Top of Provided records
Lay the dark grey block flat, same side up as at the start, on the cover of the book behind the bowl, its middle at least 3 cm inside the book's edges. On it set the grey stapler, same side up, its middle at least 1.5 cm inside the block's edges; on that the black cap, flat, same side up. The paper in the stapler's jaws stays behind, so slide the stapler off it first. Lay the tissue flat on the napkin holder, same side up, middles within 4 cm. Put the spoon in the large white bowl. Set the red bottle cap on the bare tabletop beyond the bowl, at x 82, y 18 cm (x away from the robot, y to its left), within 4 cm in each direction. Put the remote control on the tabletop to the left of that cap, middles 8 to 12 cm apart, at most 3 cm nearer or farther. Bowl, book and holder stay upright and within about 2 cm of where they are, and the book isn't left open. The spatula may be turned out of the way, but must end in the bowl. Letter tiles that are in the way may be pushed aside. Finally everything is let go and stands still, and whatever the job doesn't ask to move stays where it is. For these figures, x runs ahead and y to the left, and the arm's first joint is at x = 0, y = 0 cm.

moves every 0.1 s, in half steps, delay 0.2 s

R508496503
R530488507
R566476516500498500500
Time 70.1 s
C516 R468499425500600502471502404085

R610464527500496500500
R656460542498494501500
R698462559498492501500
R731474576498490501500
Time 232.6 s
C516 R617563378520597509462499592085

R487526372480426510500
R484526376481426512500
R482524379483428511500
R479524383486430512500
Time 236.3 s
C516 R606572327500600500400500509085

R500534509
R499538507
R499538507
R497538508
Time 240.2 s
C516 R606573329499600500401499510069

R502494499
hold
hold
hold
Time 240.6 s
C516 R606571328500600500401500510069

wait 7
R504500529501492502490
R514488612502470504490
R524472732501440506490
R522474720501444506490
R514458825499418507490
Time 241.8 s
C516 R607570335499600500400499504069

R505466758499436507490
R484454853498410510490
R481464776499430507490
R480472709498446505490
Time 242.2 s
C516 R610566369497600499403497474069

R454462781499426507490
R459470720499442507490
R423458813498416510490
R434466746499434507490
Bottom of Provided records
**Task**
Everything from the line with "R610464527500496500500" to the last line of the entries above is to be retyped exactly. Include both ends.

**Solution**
R610464527500496500500
R656460542498494501500
R698462559498492501500
R731474576498490501500
Time 232.6 s
C516 R617563378520597509462499592085

R487526372480426510500
R484526376481426512500
R482524379483428511500
R479524383486430512500
Time 236.3 s
C516 R606572327500600500400500509085

R500534509
R499538507
R499538507
R497538508
Time 240.2 s
C516 R606573329499600500401499510069

R502494499
hold
hold
hold
Time 240.6 s
C516 R606571328500600500401500510069

wait 7
R504500529501492502490
R514488612502470504490
R524472732501440506490
R522474720501444506490
R514458825499418507490
Time 241.8 s
C516 R607570335499600500400499504069

R505466758499436507490
R484454853498410510490
R481464776499430507490
R480472709498446505490
Time 242.2 s
C516 R610566369497600499403497474069

R454462781499426507490
R459470720499442507490
R423458813498416510490
R434466746499434507490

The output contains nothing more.